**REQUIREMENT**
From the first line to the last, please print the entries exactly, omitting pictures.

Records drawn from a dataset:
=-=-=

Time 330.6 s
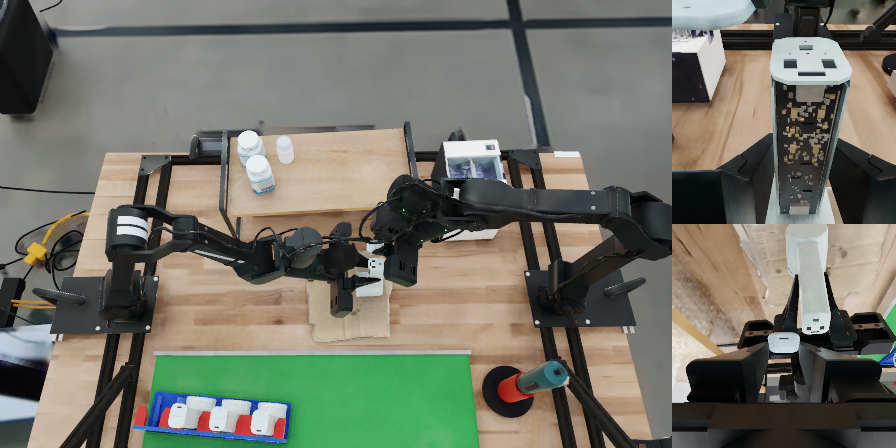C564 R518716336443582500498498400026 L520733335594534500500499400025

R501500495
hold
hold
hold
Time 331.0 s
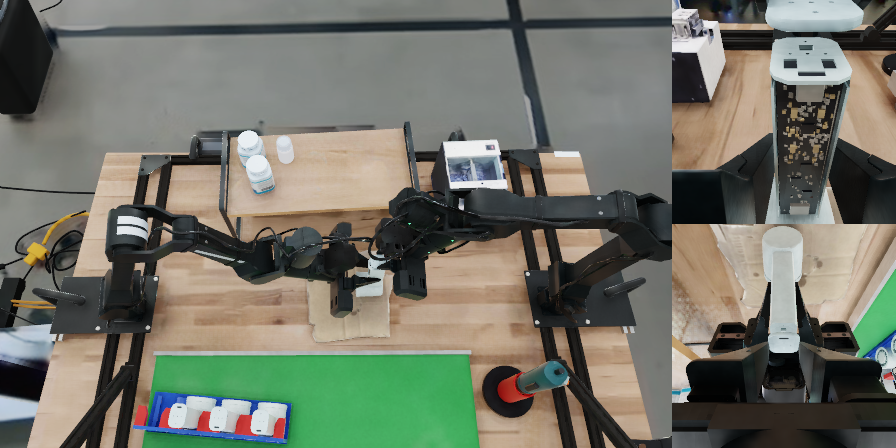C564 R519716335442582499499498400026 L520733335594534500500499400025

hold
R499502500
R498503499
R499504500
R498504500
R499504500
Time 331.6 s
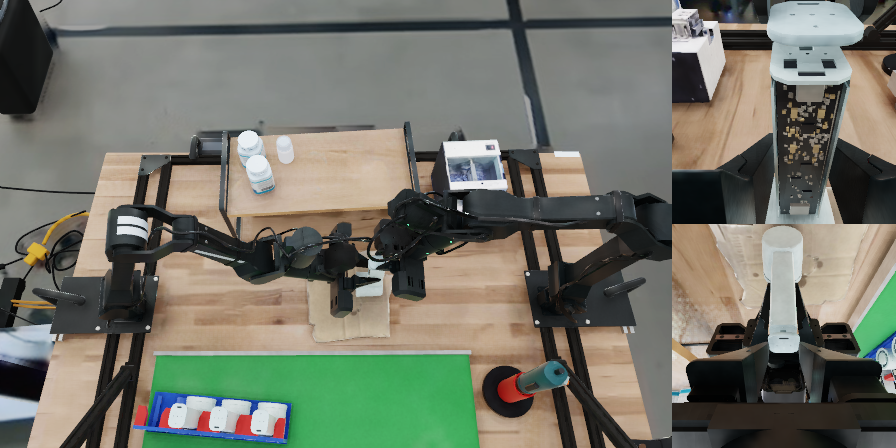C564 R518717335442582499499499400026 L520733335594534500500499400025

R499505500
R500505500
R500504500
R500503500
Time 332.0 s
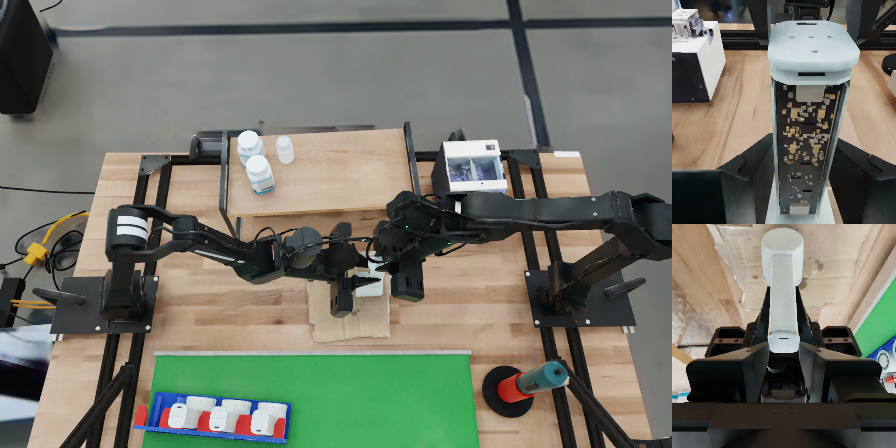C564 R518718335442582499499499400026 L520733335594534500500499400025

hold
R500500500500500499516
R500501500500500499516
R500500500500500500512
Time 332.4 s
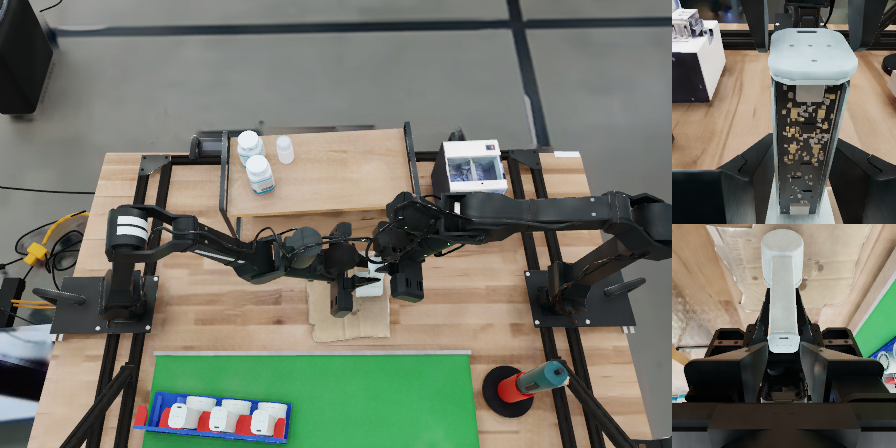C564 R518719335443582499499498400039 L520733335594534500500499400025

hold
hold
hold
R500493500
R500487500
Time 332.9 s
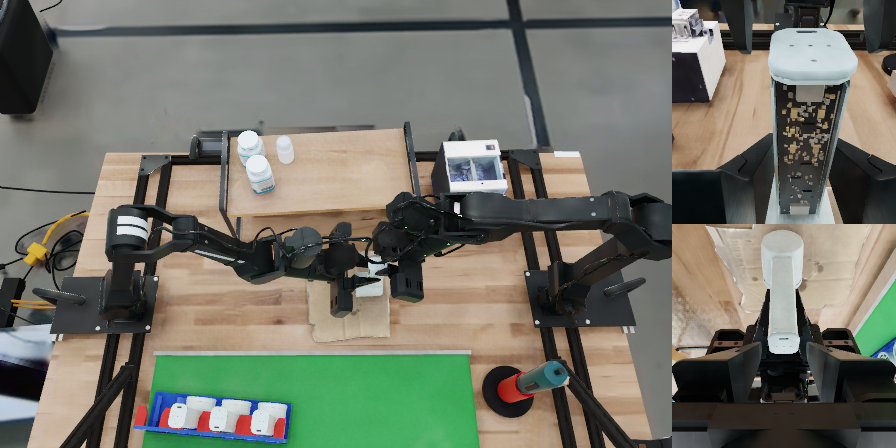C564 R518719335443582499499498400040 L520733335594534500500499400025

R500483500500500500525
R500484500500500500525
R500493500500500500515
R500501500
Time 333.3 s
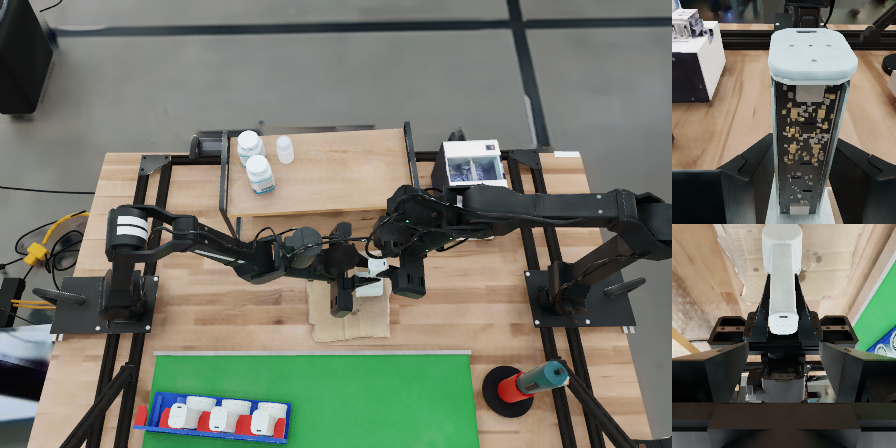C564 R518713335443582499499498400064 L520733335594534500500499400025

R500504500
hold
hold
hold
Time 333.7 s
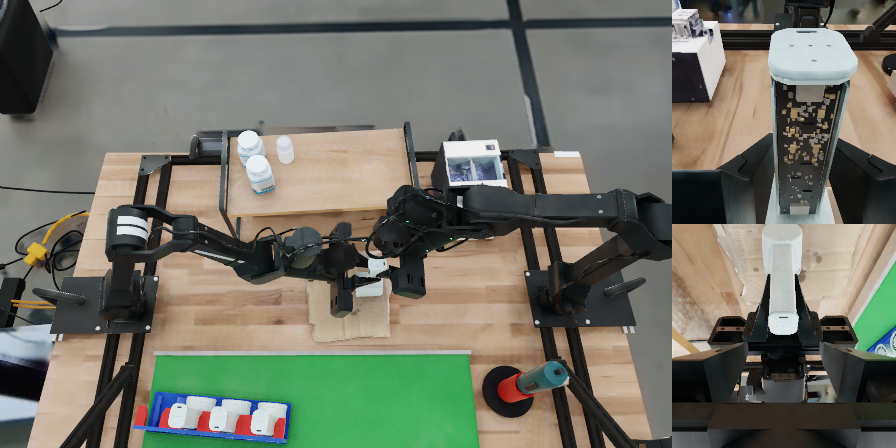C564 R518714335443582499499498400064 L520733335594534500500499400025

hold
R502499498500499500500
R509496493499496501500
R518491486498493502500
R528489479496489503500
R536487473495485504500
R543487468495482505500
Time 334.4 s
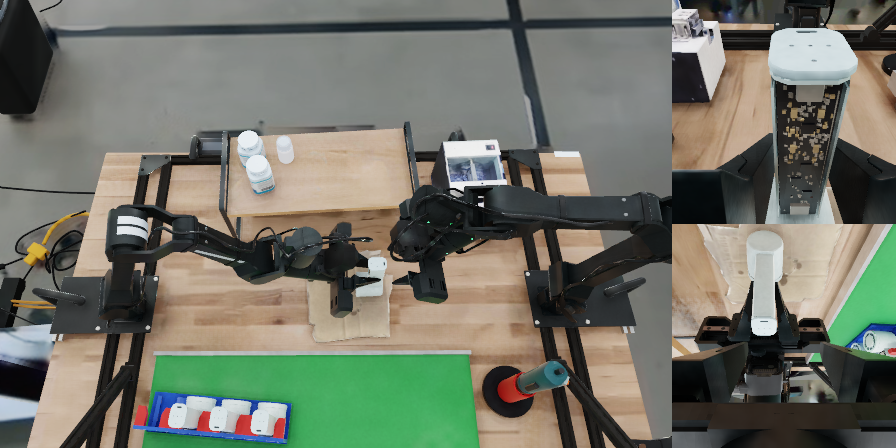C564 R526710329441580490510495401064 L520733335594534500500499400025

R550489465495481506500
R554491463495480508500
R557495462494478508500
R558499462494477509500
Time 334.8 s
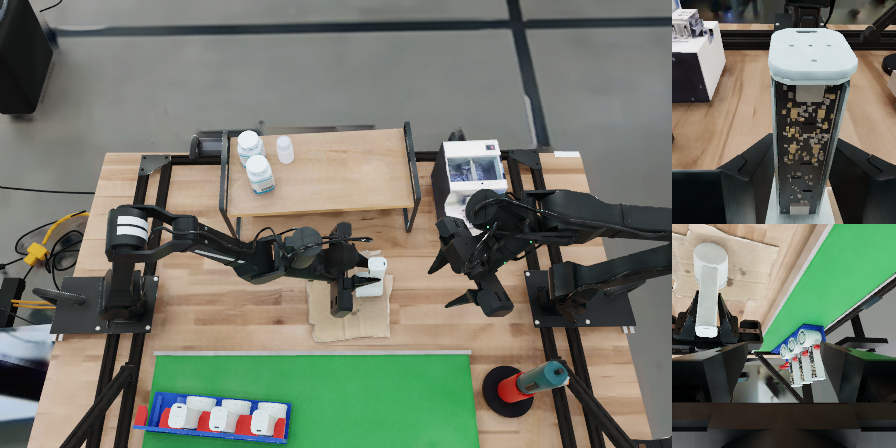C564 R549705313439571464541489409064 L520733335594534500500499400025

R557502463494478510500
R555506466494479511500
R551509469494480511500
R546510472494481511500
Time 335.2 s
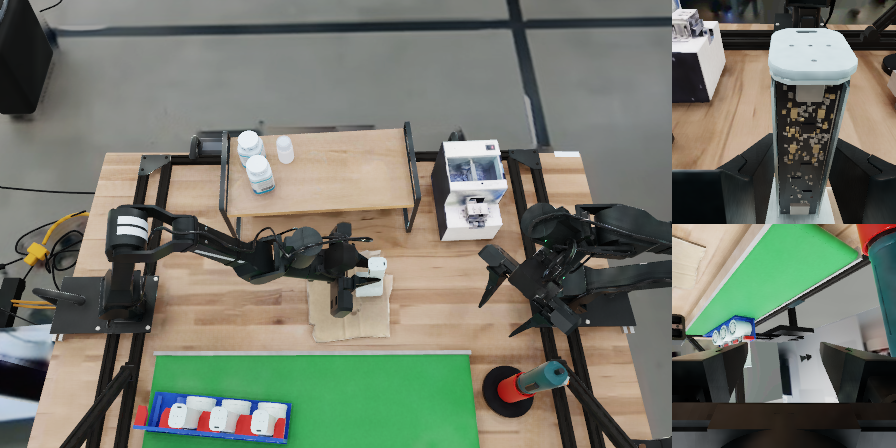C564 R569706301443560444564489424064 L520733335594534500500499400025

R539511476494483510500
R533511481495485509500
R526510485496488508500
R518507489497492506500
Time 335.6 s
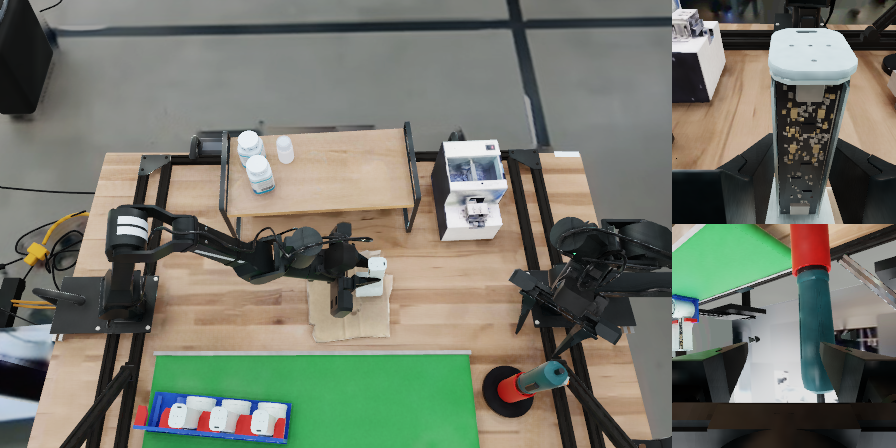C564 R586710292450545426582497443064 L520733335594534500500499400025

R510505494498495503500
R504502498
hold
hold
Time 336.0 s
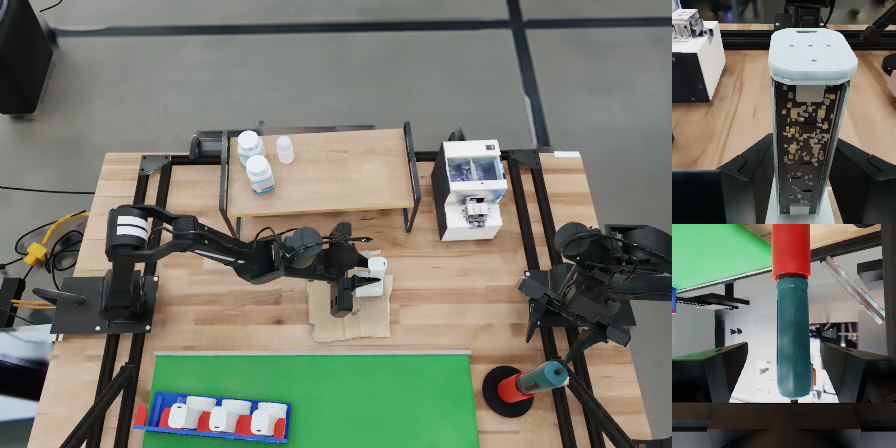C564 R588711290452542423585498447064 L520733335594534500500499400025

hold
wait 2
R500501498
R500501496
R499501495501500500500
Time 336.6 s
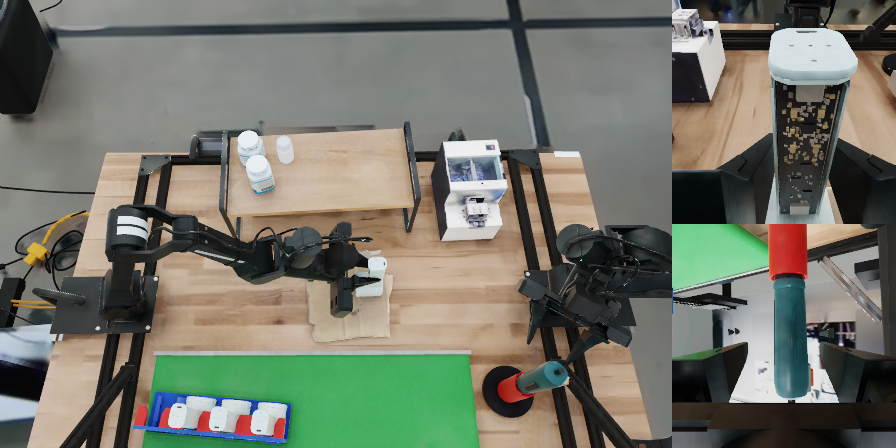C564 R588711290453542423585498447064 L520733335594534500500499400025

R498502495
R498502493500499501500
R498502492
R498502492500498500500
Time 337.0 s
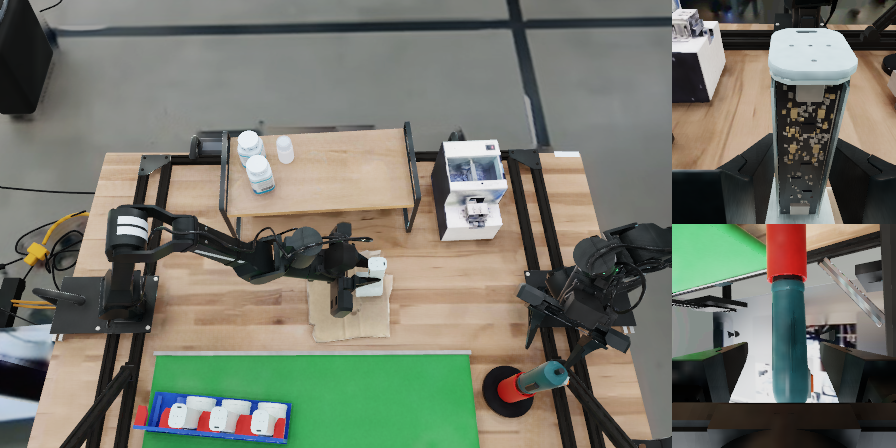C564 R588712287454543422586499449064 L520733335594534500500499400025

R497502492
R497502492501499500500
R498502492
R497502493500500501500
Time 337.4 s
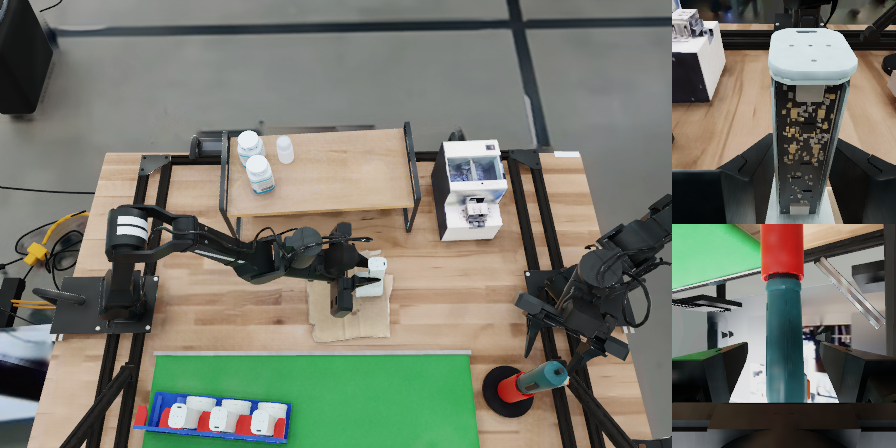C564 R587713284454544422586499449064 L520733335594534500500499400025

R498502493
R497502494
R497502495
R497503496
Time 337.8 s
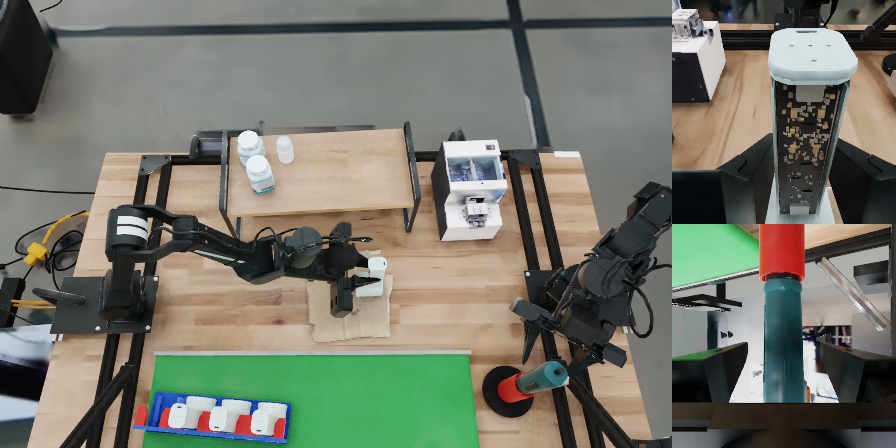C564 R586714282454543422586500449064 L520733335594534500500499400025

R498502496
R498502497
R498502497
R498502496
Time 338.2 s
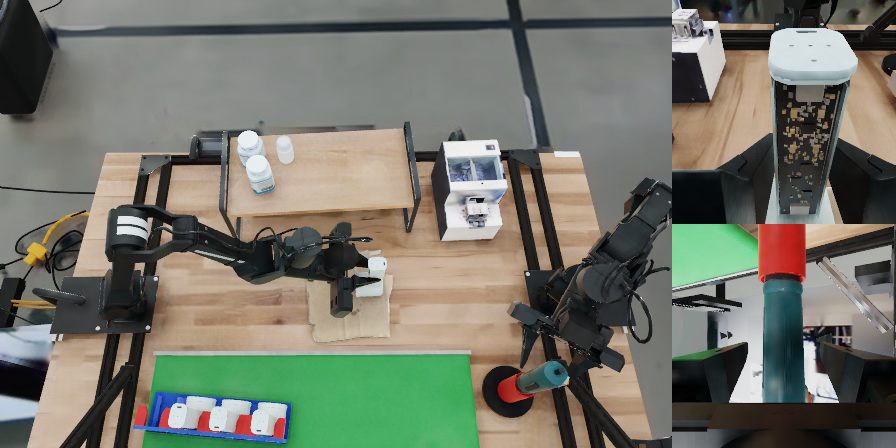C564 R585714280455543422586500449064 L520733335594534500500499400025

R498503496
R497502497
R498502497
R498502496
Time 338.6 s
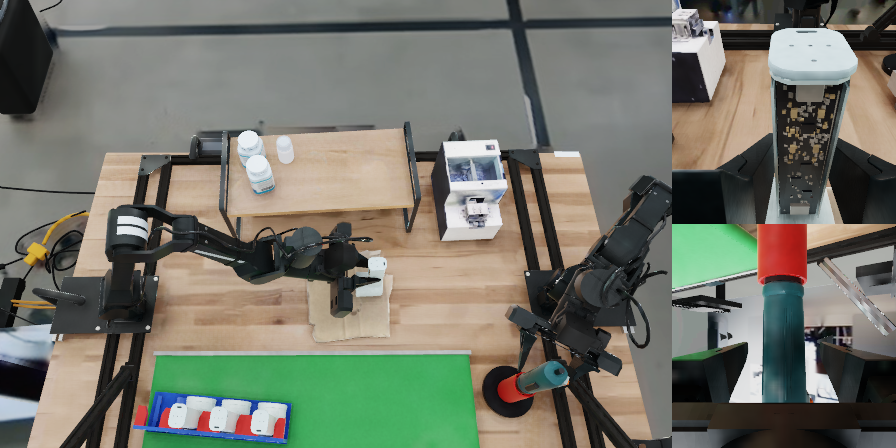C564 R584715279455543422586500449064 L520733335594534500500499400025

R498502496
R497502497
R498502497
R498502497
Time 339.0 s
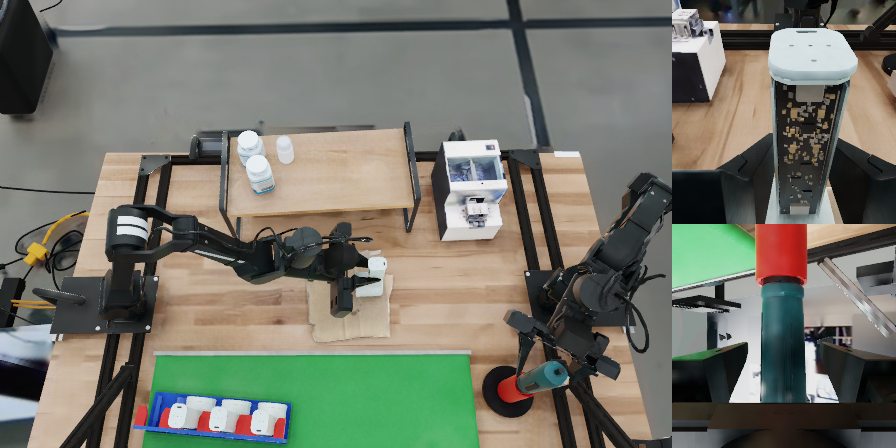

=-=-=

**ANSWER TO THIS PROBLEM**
Time 330.6 s
C564 R518716336443582500498498400026 L520733335594534500500499400025

R501500495
hold
hold
hold
Time 331.0 s
C564 R519716335442582499499498400026 L520733335594534500500499400025

hold
R499502500
R498503499
R499504500
R498504500
R499504500
Time 331.6 s
C564 R518717335442582499499499400026 L520733335594534500500499400025

R499505500
R500505500
R500504500
R500503500
Time 332.0 s
C564 R518718335442582499499499400026 L520733335594534500500499400025

hold
R500500500500500499516
R500501500500500499516
R500500500500500500512
Time 332.4 s
C564 R518719335443582499499498400039 L520733335594534500500499400025

hold
hold
hold
R500493500
R500487500
Time 332.9 s
C564 R518719335443582499499498400040 L520733335594534500500499400025

R500483500500500500525
R500484500500500500525
R500493500500500500515
R500501500
Time 333.3 s
C564 R518713335443582499499498400064 L520733335594534500500499400025

R500504500
hold
hold
hold
Time 333.7 s
C564 R518714335443582499499498400064 L520733335594534500500499400025

hold
R502499498500499500500
R509496493499496501500
R518491486498493502500
R528489479496489503500
R536487473495485504500
R543487468495482505500
Time 334.4 s
C564 R526710329441580490510495401064 L520733335594534500500499400025

R550489465495481506500
R554491463495480508500
R557495462494478508500
R558499462494477509500
Time 334.8 s
C564 R549705313439571464541489409064 L520733335594534500500499400025

R557502463494478510500
R555506466494479511500
R551509469494480511500
R546510472494481511500
Time 335.2 s
C564 R569706301443560444564489424064 L520733335594534500500499400025

R539511476494483510500
R533511481495485509500
R526510485496488508500
R518507489497492506500
Time 335.6 s
C564 R586710292450545426582497443064 L520733335594534500500499400025

R510505494498495503500
R504502498
hold
hold
Time 336.0 s
C564 R588711290452542423585498447064 L520733335594534500500499400025

hold
wait 2
R500501498
R500501496
R499501495501500500500
Time 336.6 s
C564 R588711290453542423585498447064 L520733335594534500500499400025

R498502495
R498502493500499501500
R498502492
R498502492500498500500
Time 337.0 s
C564 R588712287454543422586499449064 L520733335594534500500499400025

R497502492
R497502492501499500500
R498502492
R497502493500500501500
Time 337.4 s
C564 R587713284454544422586499449064 L520733335594534500500499400025

R498502493
R497502494
R497502495
R497503496
Time 337.8 s
C564 R586714282454543422586500449064 L520733335594534500500499400025

R498502496
R498502497
R498502497
R498502496
Time 338.2 s
C564 R585714280455543422586500449064 L520733335594534500500499400025

R498503496
R497502497
R498502497
R498502496
Time 338.6 s
C564 R584715279455543422586500449064 L520733335594534500500499400025

R498502496
R497502497
R498502497
R498502497
Time 339.0 s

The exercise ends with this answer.